In a historic ruling by the Supreme Court, mineral-rich states are poised to experience a significant financial windfall. A nine-judge bench, with a majority verdict of 8:1, has declared that states have the authority to collect royalty on minerals extracted from their territories, as well as levy additional tax on mineral-bearing land. This pivotal judgment, expected to have retrospective implications, has stirred anticipation in states such as Odisha, Chhattisgarh, Jharkhand, Andhra Pradesh, Goa, Madhya Pradesh, and Karnataka, possibly resulting in financial gains amounting to thousands of crores.

The dissenting opinion by Justice B V Nagarathna, asserting that only the Centre possesses the power to levy tax on minerals, delineated a notable point of contention. The Solicitor General Tushar Mehta and eminent advocates A M Singhvi and Arvind Datar advocated for prospective implementation of the judgment. Conversely, senior advocate Rakesh Dwivedi, representing the mineral-rich states, objected to this proposition. The Supreme Court has scheduled a hearing for the involved parties to deliberate on this matter.

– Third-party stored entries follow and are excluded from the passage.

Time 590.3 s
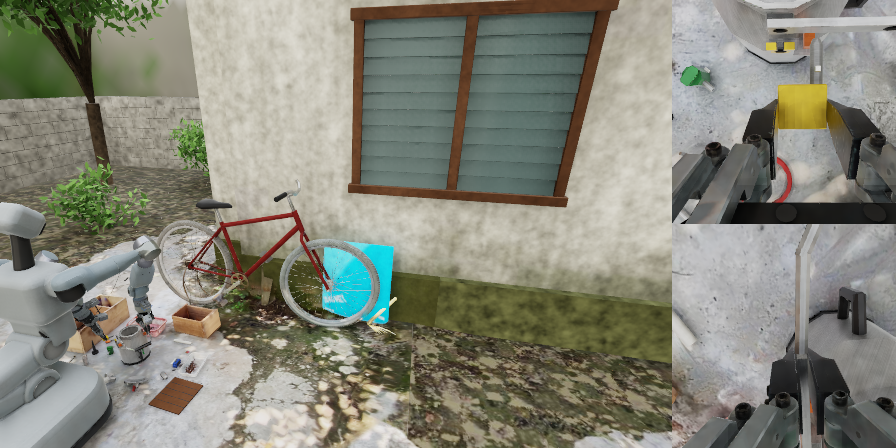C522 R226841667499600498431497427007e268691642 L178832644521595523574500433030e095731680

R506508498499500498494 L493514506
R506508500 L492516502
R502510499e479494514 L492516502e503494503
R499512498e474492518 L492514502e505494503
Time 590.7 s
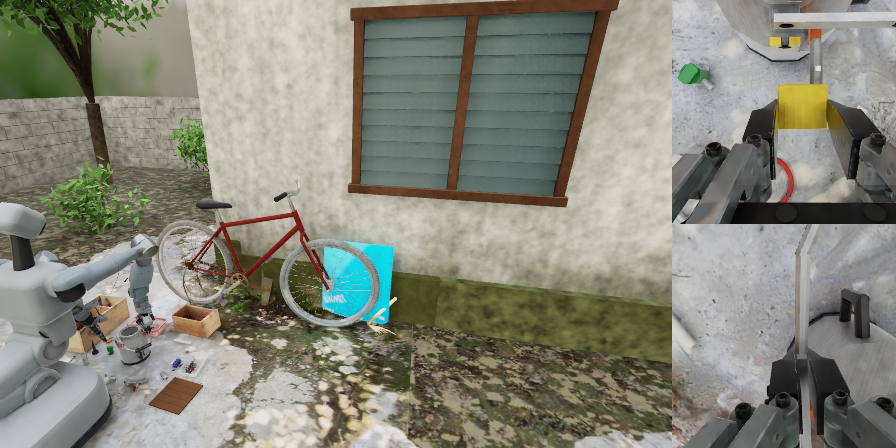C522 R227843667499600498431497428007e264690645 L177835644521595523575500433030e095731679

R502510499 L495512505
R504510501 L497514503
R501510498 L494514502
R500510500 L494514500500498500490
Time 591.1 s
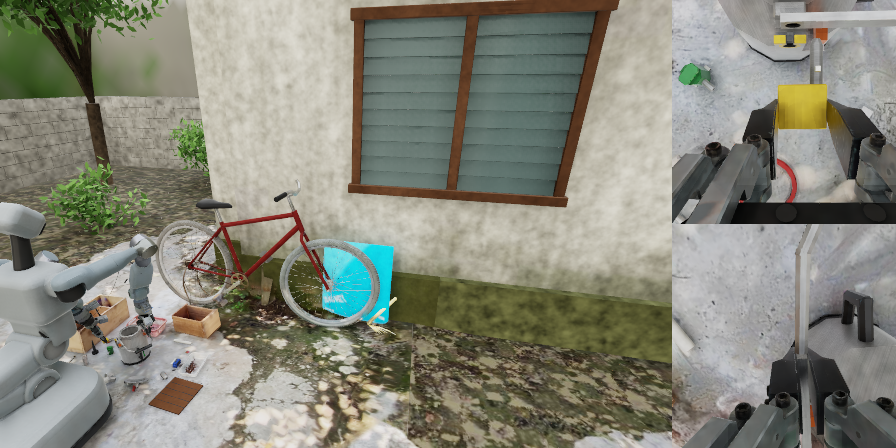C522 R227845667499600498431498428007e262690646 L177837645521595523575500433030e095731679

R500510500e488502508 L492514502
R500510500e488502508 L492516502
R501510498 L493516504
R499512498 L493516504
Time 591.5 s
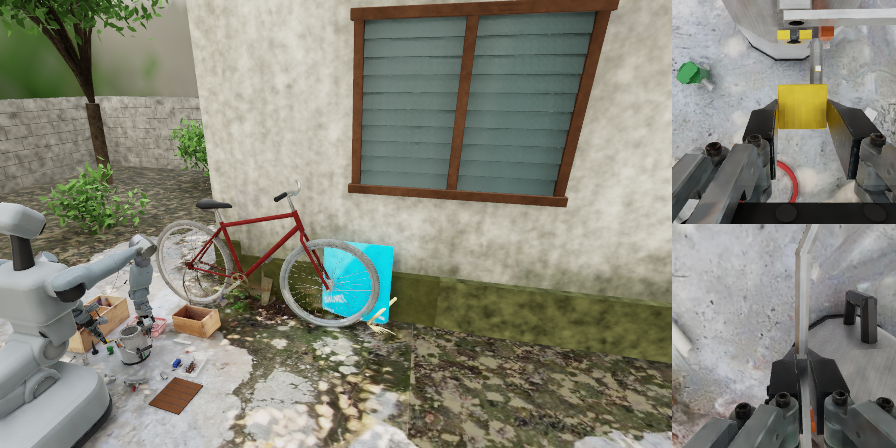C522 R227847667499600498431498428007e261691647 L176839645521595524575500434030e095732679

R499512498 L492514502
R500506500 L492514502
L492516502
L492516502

However, an essential clarification outlined by the Supreme Court stipulates that this ruling does not extend to oilfields, mineral oil resources, petroleum, and petroleum products. This exemption aligns with the Union government’s stance, emphasizing the Centre’s exclusive jurisdiction, as defined by Entry 53 of List I of the Seventh Schedule, over these specific assets. Notably, arguments pertaining to this issue were not addressed by Dwivedi and other counsel for the states.

In the noteworthy 8:1 verdict, Chief Justice D Y Chandrachud authored the primary judgment, in concurrence with Justices Hrishikesh Roy, A S Oka, J B Pardiwala, Manoj Misra, Ujjal Bhuyan, Satish C Sharma, and A G Masih. This ruling conclusively resolves a 25-year-old dispute originating from a series of petitions, which steadily multiplied over the years, advocating for the enforcement of states’ prerogative to collect royalty on extracted minerals and impose tax on mineral-bearing land. The Union government’s opposition cited the provision of the Mines and Minerals (Development and Regulation) Act, contending that royalty constituted a tax falling under central jurisdiction.

The predominant judgment decidedly discerns that “royalty is not a tax”, establishing it as a contractual remuneration disbursed by the mining lessee to the lessor for the exploitation of mineral rights. Elucidating this stance, the CJI articulated, “The liability to pay royalty arises out of the contractual conditions of the mining lease. The payments made to the government cannot be deemed to be a tax merely because the statute provides for their recovery as arrears,” encapsulated in the exhaustive 200-page judgment.

Acknowledging Dwivedi’s assertions on behalf of the states and scrutinizing the interplay of entries in the Union and State Lists in the Seventh Schedule, the Supreme Court asserts, “We hold that both royalty and dead rent do not fulfill the characteristics of tax or impost.” This landmark ruling not only overturns numerous previous constitution bench judgments but also provides states with the authority to tax mineral-bearing land, an endeavour contested by the Centre.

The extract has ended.